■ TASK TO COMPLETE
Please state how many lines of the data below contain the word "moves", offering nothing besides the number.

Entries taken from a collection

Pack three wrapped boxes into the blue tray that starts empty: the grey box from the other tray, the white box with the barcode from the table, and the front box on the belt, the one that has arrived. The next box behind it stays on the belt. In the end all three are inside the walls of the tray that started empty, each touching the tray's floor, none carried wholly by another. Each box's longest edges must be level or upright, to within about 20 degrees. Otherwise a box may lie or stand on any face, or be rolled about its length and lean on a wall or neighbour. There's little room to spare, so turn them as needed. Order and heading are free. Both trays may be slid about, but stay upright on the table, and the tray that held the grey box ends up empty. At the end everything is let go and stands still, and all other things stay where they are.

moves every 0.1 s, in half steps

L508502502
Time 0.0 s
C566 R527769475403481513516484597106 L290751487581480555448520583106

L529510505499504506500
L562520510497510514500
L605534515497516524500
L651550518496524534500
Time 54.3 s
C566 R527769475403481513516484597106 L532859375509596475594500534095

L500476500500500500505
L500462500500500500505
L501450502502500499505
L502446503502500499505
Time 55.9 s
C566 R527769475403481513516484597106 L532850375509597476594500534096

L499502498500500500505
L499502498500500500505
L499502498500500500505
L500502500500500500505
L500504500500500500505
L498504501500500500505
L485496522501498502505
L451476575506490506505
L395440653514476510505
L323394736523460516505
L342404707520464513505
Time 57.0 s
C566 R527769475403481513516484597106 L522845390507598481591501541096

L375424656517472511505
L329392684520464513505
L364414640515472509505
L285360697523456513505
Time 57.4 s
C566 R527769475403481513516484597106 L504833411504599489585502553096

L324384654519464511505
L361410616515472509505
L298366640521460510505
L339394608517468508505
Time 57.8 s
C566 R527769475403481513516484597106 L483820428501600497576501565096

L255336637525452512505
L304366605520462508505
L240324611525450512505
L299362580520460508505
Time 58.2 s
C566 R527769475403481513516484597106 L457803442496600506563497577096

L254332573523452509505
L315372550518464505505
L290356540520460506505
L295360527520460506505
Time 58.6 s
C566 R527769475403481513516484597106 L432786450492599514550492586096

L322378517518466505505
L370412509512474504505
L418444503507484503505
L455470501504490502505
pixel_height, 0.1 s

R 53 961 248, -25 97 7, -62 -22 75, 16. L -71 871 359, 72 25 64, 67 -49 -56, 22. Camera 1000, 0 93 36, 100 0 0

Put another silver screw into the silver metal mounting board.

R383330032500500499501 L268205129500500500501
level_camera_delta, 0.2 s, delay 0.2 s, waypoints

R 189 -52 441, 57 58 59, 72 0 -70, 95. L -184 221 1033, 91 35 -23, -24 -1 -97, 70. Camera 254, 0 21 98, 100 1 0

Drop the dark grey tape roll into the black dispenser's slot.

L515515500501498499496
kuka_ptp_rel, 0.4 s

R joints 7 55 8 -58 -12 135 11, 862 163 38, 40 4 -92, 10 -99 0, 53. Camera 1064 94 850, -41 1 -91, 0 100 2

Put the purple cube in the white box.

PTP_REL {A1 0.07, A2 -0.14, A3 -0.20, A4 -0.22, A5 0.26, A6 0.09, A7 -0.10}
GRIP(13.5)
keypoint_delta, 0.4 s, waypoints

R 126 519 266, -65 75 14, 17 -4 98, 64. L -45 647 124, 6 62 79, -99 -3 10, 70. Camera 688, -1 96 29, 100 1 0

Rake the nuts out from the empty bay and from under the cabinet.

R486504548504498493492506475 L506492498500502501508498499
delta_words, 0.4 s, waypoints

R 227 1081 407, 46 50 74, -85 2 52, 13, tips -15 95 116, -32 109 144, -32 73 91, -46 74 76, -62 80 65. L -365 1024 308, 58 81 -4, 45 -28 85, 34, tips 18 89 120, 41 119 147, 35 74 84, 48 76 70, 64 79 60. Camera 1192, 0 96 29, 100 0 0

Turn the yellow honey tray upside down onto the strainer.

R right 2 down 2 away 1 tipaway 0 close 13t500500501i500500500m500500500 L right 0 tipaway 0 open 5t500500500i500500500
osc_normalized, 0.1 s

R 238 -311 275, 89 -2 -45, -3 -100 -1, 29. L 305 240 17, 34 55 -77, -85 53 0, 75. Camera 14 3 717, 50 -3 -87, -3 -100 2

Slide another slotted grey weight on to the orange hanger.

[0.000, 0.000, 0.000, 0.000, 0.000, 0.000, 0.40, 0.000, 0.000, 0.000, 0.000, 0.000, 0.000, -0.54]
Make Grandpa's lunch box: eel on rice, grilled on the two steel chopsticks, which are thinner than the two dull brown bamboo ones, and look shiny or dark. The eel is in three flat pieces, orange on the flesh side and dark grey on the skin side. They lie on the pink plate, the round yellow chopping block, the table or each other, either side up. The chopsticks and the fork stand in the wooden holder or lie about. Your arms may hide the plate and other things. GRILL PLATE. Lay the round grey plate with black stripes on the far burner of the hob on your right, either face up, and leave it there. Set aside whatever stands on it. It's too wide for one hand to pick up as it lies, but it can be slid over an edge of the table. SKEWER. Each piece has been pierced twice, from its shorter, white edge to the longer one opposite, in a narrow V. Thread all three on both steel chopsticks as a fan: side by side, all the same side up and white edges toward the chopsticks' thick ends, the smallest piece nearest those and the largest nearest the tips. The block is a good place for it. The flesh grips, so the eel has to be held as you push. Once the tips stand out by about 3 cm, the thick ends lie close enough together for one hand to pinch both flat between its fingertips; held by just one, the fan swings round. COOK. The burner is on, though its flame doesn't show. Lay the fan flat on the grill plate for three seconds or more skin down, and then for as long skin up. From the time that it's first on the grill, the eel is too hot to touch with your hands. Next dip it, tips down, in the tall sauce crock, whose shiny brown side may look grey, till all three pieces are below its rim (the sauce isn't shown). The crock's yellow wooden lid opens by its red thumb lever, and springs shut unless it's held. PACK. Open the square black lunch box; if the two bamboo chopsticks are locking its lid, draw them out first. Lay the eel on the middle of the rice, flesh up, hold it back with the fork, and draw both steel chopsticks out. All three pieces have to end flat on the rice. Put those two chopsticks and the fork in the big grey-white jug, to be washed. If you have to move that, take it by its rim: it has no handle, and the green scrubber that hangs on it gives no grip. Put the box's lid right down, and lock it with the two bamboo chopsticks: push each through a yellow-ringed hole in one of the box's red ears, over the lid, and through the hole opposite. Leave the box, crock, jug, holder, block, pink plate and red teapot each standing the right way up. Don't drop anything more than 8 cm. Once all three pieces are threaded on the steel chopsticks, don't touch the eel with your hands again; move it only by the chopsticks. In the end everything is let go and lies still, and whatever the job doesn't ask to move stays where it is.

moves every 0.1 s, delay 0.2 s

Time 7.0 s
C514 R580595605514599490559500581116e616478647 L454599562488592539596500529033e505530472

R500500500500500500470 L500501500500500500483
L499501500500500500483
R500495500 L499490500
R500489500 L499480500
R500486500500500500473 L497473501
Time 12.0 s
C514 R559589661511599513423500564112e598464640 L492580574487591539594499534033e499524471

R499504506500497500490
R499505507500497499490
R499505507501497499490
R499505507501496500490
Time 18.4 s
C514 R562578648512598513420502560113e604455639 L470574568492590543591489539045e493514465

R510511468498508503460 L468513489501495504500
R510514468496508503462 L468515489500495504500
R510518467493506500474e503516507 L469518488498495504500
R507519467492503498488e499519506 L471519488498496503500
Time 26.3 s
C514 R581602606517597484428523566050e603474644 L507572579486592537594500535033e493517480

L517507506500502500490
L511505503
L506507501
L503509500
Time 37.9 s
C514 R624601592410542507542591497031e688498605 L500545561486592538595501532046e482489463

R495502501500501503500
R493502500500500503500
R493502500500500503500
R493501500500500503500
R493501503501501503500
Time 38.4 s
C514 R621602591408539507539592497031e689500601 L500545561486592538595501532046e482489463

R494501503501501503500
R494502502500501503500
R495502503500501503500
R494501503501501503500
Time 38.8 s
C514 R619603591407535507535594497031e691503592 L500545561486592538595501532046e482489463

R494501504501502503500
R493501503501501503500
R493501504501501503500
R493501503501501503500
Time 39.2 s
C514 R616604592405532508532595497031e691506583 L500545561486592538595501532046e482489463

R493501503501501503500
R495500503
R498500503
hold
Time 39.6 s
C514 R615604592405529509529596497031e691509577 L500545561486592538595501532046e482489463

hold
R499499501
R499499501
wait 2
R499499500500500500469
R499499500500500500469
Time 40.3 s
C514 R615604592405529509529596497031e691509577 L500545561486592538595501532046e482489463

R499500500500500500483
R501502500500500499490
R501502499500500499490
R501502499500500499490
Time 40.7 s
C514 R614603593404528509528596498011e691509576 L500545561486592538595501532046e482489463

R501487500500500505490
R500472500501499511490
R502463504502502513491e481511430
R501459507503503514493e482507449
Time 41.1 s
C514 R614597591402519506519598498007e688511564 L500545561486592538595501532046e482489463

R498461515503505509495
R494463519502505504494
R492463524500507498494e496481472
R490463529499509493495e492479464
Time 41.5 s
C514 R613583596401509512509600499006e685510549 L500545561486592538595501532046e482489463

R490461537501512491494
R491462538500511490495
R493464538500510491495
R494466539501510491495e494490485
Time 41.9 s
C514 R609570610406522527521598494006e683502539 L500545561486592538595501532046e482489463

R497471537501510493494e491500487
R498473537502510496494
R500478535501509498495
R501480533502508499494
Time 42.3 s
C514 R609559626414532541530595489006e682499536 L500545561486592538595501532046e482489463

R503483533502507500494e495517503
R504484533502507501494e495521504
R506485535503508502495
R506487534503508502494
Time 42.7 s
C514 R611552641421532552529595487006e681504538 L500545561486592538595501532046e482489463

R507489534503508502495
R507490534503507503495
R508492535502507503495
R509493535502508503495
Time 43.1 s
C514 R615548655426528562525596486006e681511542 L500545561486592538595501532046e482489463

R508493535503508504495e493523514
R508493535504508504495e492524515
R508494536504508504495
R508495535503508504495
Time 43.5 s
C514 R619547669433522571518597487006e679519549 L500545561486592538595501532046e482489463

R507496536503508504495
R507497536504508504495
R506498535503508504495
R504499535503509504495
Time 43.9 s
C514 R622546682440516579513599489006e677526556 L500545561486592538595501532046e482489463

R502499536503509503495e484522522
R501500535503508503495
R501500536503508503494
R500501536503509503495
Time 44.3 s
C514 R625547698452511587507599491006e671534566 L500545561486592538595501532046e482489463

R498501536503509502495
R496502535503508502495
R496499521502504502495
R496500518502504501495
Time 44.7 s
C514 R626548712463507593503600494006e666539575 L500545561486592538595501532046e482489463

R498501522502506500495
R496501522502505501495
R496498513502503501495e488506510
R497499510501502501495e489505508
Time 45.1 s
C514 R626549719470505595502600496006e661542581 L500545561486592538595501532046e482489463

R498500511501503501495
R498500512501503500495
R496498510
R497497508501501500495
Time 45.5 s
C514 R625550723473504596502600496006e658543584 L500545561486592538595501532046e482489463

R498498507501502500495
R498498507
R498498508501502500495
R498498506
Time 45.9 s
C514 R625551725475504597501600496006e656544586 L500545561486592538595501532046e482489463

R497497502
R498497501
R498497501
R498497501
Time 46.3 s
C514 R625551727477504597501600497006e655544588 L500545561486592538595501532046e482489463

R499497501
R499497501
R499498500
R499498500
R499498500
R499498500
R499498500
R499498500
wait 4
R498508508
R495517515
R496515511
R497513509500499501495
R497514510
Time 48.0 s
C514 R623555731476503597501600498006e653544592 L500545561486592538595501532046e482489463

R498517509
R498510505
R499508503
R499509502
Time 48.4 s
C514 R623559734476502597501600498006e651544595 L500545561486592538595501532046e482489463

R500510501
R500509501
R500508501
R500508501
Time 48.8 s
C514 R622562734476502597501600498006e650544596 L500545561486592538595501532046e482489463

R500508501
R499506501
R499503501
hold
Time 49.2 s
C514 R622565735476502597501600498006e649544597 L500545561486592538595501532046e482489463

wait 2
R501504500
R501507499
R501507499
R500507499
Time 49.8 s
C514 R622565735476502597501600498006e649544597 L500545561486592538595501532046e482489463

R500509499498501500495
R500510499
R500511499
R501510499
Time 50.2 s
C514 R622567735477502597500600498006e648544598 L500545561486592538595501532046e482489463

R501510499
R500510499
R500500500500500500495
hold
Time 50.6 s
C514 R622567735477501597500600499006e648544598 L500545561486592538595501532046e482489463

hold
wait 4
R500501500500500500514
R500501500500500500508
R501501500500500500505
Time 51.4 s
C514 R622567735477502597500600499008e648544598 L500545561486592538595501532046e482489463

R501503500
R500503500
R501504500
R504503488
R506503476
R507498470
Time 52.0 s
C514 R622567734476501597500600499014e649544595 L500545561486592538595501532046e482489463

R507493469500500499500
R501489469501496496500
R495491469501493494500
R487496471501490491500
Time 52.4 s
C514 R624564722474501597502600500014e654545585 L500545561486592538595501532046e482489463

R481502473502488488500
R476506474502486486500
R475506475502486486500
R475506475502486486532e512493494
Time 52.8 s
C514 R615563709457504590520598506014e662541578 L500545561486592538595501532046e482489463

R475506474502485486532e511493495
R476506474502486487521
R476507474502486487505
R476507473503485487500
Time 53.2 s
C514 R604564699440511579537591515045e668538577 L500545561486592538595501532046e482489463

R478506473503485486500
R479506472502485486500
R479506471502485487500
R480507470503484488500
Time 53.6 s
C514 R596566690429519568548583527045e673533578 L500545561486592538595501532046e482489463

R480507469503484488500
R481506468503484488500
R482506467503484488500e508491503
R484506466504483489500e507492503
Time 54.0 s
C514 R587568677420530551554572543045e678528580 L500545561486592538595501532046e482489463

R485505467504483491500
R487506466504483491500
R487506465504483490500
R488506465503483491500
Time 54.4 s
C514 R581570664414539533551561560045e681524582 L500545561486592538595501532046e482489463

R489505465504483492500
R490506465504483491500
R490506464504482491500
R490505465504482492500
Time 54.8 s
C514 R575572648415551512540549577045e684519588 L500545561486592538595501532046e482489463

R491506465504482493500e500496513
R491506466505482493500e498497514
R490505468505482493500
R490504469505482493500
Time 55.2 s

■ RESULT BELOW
2